#WhyIScience Q&A: A computational biologist studies how to better protect genetic data privacy

Hyunghoon Cho talks about his work using techniques from computer science to help improve biomedical data security.

Hyunghoon Cho is a Schmidt Fellow in the Data Sciences Platform who studies biomedical data privacy
Credit: Adrienne Mathiowetz Photography
Hyunghoon Cho is a Schmidt Fellow in the Data Sciences Platform who studies biomedical data privacy
As genetic sequencing gets cheaper, faster, and more available, the risk of genetic data leaks increases. DNA can reveal a lot about a person’s health, family history, and ethnicity and keeping that information private is a pressing challenge.
Hyunghoon Cho is a Schmidt Fellow in the Data Sciences Platform, where he and his group use machine learning, cryptography and other computational techniques to strengthen biomedical data privacy. They are focused on giving individuals control over their genetic privacy, while still allowing for the open sharing of biomedical information that drives scientific progress. 
Growing up in South Korea, Cho’s childhood was steeped in scientific curiosity. His father, a computer science professor, spurred his early interest in computer science and Cho fondly remembers coding games as a child. He became fascinated with biology at a math and science high school, and moved to California at 16 to study biology at Stanford University. Although he switched his major to computer science, Cho maintained his interest in solving biological and medical problems.
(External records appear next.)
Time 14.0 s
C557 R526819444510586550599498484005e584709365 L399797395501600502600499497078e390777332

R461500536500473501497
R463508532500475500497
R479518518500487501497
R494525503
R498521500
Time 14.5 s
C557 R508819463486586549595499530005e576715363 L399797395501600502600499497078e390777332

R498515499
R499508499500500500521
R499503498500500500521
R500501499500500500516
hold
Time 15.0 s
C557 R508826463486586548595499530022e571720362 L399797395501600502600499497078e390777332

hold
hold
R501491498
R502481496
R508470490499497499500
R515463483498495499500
His current work on genetic privacy stemmed from a collaboration with a friend at MIT, where Cho completed his PhD in electrical engineering and computer science. Cho began working at the Broad in 2019. 
We spoke with Cho in a #WhyIScience Q&A about the challenge of keeping genetic data private and his advice to young scientists who feel pulled by more than one discipline.
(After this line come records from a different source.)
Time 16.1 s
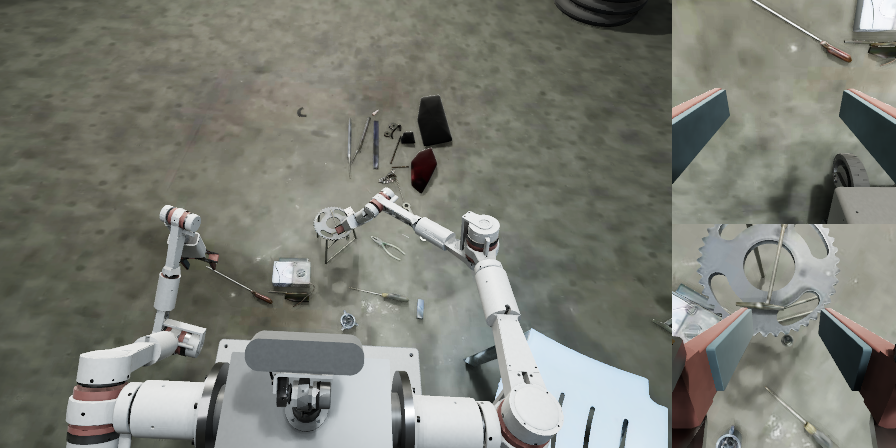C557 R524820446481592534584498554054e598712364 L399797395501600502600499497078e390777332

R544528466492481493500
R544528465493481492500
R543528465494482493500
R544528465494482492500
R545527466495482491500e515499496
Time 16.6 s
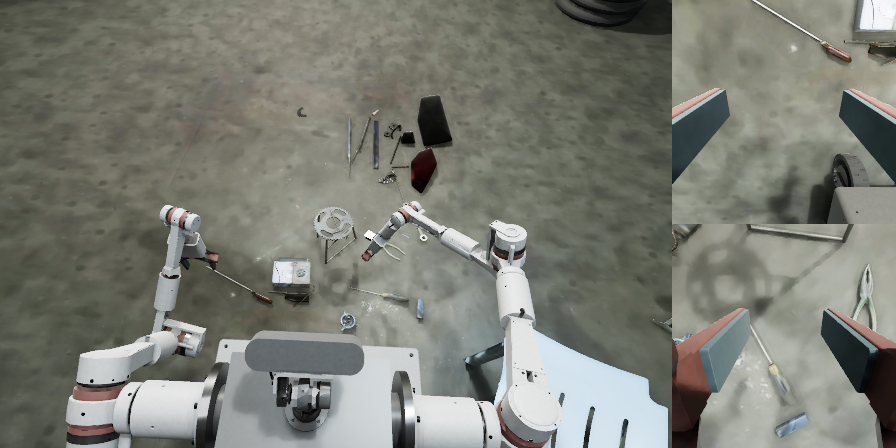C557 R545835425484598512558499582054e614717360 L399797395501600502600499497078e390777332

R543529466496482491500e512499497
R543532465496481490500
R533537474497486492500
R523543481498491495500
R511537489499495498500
What projects are you working on at the Broad?
My group is trying to tackle a range of different problems in computational biology, but our main focus area is biomedical data privacy. We’re trying to develop computational techniques and theories that address the challenges people face when working with sensitive data. We’re aiming for solutions that protect people’s privacy but also aren’t so overly strict that they slow down scientific progress and limit data sharing. 
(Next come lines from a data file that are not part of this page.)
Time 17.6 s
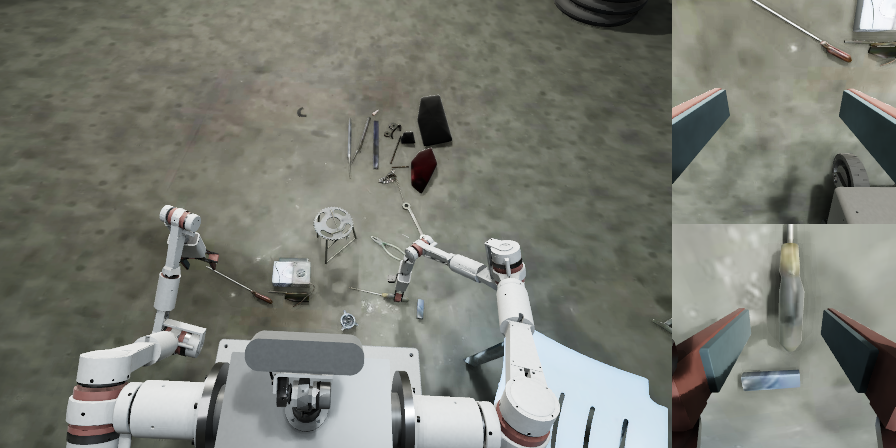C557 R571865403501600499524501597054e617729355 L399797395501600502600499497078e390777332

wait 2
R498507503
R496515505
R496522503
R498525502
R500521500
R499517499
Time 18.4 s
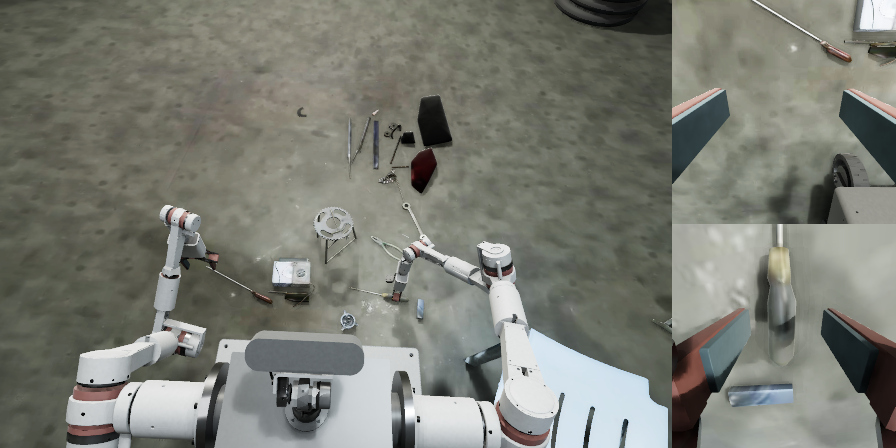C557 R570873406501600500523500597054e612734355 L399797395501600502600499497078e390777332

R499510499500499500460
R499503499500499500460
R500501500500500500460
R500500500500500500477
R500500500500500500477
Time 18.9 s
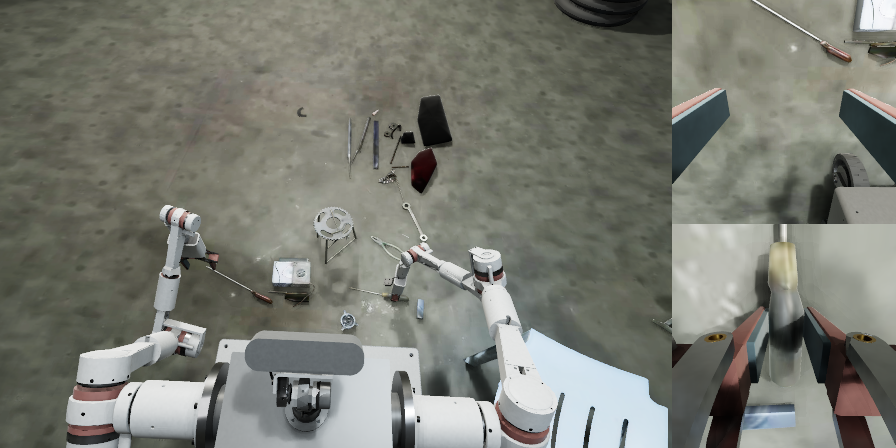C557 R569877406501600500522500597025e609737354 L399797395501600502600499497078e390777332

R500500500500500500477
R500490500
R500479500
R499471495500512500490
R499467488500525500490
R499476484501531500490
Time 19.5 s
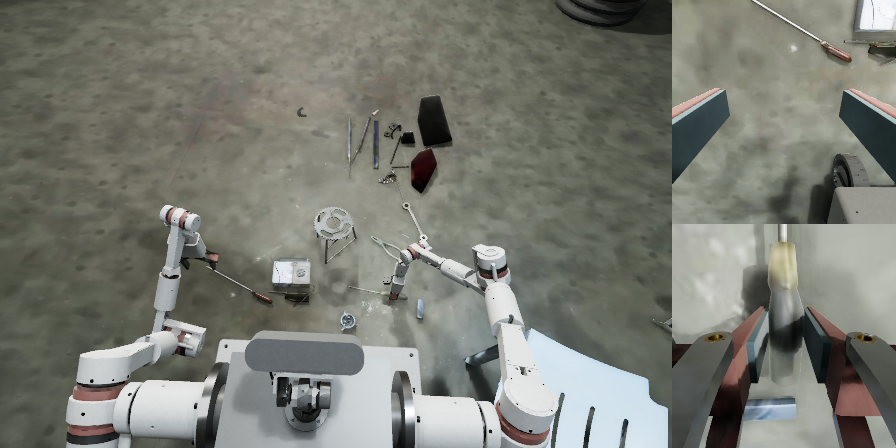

The interesting part of this is that we can tackle some of these problems by phrasing them as computational problems. There are a wide range of techniques from computer science, information theory, and related domains that have been designed in the past decades to address these problems. 
One of my current projects is to develop privacy-preserving algorithms for large-scale sensitive biomedical datasets that are used by multiple groups like institutions, since institutions aren’t able to share raw data due to existing privacy regulations. We also design new techniques to improve the scalability of existing methods to preserve privacy. We study unknown privacy risks in newly emerging services, data types, and public genetic analysis services. We also develop tools that provide data owners with more fine-grain control over privacy when sharing their data, such as hiding information about specific individuals or genotypes in the dataset and tracing the source of a potential data leakage. 
How did you start working in genetic privacy? 
It started out as a collaboration with my friend from college during my PhD. We entered and won one of the tracks at the iDASH secure genome analysis competition in 2016, where we combined my knowledge of computational biology with his knowledge of cryptography. Cryptography is a collection of theories and techniques for communicating and processing sensitive information. Most people think of cryptography as decoding messages and it's actually a lot more than that.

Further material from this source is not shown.